About 4,000 employees were initially told to isolate themselves.
Thousands of Amazon employees in the UK were told to isolate themselves after COVID-19 tests were initially positive again, but it turned out to be a false alarm.
A spokesman for the UK Department of Health and Welfare told ABC News that on February 13 some 3,853 Amazon employees had been told positive, and that the department later that night said it really they had been negative.
“Working closely with Amazon, NHS Test and Trace quickly notified affected employees to let them know they did not need to isolate,” the spokesman said in a statement.
Amazon did not specify where the affected employees in the UK worked or what their roles were.
The e-commerce giant has a workplace testing program, launched last fall, that uses PCR testing. The company has reported positive cases to Public Health England on a daily basis and the agency manages transfers of this data to the National Health Service Test and Trace.
“We have contacted our partners and partners to support them with the appropriate action steps, as per the NHS instructions,” Amazon said in a statement.

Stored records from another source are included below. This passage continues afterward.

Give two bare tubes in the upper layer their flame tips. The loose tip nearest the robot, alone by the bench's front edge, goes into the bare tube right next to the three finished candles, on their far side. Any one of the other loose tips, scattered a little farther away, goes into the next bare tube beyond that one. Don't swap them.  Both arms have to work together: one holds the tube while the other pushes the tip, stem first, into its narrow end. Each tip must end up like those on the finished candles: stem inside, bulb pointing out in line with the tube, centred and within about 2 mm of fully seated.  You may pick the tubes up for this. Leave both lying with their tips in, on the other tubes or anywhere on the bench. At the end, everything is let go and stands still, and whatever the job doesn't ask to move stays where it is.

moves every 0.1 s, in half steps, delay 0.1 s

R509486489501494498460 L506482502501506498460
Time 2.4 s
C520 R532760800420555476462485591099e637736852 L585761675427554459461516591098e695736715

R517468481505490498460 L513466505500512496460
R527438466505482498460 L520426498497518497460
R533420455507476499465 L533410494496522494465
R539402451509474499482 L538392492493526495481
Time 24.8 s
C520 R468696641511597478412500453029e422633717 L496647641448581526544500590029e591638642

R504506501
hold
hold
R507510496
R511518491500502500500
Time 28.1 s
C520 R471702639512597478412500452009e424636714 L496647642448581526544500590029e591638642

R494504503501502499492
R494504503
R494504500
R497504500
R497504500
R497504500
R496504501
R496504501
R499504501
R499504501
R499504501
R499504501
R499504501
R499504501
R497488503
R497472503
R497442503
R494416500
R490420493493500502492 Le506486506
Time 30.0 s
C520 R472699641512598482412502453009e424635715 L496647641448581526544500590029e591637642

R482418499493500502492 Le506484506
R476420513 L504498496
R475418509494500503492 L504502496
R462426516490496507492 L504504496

The UK is fighting its own variant of the coronavirus which according to health experts is more contagious and spreading to other parts of the world. British government health data, however, indicate that COVID-19 cases and deaths have declined.
According to the data, 86,321 new cases were registered in the country during the last seven days, a drop of almost 28% compared to the previous week. There were 4,345 deaths last week, a 25% drop from the previous week, the British government said.
As of Monday night, 15,576,107 residents had received the first vaccine, according to health data.